Des espèces s’incrustent
A l’image de l’écrevisse de Louisiane, les espèces invasives sont l’un des premiers facteurs de perte de biodiversité. La France commence à prendre la menace au sérieux.
«Lorsqu’on a connu un endroit avant et après que l’écrevisse de Louisiane s’y est installée, c’est assez spectaculaire. » Garde animateur au sein de la réserve naturelle des marais de Bruges, Stéphane Builles n’a pas de mot assez fort pour décrire l’impact désastreux de cette espèce sur son environnement. «C’est Attila», finit-il par lâcher… Ce crustacé, originaire des Etats-Unis comme son nom l’indique, et apparu dans l’ouest de la France dans les années 1990, cumule en effet toutes les propriétés faisant d’elle un prédateur redoutable pour son environnement direct. «Elle a de très importantes capacités de reproduction : un individu peut pondre entre 200 et 700 oeufs par ponte plusieurs fois par an, ce qui donne chez nous, par exemple, 1,5 à 2 tonnes d’écrevisses à l’hectare, soit potentiellement 5 à 10 par m2 ! »
Modification de l’écosystème
Elle est très résistante, même aux eaux polluées, et quand l’oxygène chute de manière importante dans son milieu, elle est capable de vivre à la surface.

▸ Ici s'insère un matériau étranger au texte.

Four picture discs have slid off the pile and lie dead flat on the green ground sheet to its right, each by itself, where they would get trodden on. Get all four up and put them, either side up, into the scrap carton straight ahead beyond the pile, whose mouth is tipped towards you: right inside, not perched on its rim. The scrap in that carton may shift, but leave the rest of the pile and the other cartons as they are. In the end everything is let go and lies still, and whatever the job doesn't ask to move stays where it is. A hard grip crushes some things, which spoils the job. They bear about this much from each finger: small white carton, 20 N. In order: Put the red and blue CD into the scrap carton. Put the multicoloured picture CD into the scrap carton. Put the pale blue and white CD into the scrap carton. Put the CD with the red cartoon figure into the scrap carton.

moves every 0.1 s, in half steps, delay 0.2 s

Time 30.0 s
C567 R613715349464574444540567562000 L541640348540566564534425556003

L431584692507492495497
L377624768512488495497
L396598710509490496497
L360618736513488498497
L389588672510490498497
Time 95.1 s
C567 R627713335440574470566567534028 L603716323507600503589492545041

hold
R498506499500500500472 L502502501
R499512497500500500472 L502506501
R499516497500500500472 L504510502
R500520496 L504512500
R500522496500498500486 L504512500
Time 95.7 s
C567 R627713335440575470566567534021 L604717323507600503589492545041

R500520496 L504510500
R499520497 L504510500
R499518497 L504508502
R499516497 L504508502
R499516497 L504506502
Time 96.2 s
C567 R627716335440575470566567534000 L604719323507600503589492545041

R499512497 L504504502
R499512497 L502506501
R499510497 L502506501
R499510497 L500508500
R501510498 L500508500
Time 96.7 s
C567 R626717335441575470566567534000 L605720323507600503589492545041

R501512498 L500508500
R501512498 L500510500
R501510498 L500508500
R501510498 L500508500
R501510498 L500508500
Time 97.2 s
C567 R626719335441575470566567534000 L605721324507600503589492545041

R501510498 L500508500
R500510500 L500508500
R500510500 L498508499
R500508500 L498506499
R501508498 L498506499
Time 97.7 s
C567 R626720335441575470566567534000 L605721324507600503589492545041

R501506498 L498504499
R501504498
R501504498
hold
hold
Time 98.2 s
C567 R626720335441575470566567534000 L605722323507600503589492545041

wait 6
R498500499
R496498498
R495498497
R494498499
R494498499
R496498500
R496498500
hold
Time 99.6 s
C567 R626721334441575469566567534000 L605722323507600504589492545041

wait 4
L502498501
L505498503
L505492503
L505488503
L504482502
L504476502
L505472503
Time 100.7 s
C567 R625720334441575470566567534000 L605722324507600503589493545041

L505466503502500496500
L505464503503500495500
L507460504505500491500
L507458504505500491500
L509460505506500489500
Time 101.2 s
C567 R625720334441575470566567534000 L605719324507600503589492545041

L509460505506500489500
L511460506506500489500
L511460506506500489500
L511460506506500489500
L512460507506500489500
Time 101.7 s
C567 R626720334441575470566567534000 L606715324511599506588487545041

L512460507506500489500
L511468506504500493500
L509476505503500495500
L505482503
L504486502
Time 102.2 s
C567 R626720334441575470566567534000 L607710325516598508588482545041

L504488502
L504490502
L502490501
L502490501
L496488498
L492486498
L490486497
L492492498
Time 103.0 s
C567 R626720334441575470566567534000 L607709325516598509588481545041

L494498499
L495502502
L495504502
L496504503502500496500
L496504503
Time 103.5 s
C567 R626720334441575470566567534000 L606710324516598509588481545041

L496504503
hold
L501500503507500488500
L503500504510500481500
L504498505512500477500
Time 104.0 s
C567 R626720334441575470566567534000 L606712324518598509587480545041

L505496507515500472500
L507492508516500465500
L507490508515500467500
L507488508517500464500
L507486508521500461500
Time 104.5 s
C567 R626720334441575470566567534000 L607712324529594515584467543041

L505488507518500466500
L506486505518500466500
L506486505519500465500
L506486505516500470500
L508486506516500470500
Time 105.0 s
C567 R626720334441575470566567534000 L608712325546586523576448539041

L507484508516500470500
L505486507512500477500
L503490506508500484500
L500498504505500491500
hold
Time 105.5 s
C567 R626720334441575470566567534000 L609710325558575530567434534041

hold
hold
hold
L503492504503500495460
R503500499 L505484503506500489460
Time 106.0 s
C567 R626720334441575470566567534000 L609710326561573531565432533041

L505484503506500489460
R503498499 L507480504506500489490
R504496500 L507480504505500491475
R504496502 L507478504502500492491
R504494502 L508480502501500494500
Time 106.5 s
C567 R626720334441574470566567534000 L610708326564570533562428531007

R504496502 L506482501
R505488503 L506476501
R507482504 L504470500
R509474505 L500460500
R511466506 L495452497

Vorace, elle se nourrit d’herbiers aquatiques, de larves et de petits poissons, contribuant à une chute considérable de population de nombreuses espèces – amphibiens, libellules – et à une modification profonde de son écosystème. Ainsi, les nénuphars des 50 ha de l’étang de Cousseau dans le Médoc ont disparu après qu’elle s’y est implantée.
Et ce n’est pas fini. « Elle est également porteuse d’un champignon microscopique qui tue l’écrevisse à pattes blanches, cette dernière se trouvant désormais en voie de raréfaction. Enfin, elle a un comportement terricole – elle s’abrite dans des terriers l’hiver – endommageant des ouvrages hydrauliques et augmentant la turbidité de l’eau…» Comme pour toute espèce invasive, il y a peu de moyens de lutte. Les pièges sélectifs sont peu efficaces et les plus classiques attrapent aussi d’autres espèces. Sa pêche est autorisée, mais il est interdit de la transporter vivante. Plus de vingt ans après son apparition en France, l’écrevisse de Louisiane se porte désormais « très bien » sur nos terres.
Ecrevisse d’Amérique, moustique tigre, renouée du Japon… Derrière ces noms exotiques se cachent des espèces végétales et animales qui causent de gros dégâts. Professeur et coordonnateur de la Stratégie nationale relative à ces espèces envahissantes, Serge Muller rappelle que des mesures ont fini par être prises.
Qu’est-ce qu’une espèce invasive?
L’Union internationale pour la conservation de la nature (UICN) donne une définition qui fait consensus. Il s’agit d’une espèce venue d’un autre pays ou d’un autre continent, introduite par l’homme volontairement (parce qu’elle était belle, par exemple) ou involontairement (via les échanges commerciaux internationaux), et qui s’adapte si bien à son nouveau milieu qu’elle y prolifère au point de menacer l’écosystème existant.
A quelles espèces pensez-vous ?
On peut citer le frelon asiatique, observé pour la première fois en France en 2004 dans le Lot-et-Garonne. En outre-mer, des chats retournés à l’état sauvage déciment des populations d’oiseaux endémiques, comme le pétrel de Barau à La Réunion.
Quelles menaces les espèces invasives font-elles peser sur la biodiversité?
L’UICN en parle comme de la deuxième cause de perte de biodiversité dans le monde, derrière la disparition des habitats naturels. En France, l’impact est moindre et vient après la surexploitation des ressources ou les pollutions. Mais les espèces invasives peuvent avoir des conséquences sanitaires. Par exemple, le contact avec la berce du Caucase provoque de graves irritations de la peau.
Quelles mesures ont été prises?
On prend peu à peu conscience du problème. Depuis 2016, les Etats membres de l’UE ont interdiction d’importer, de cultiver, de reproduire, de vendre ou de remettre dans le milieu naturel 49 espèces.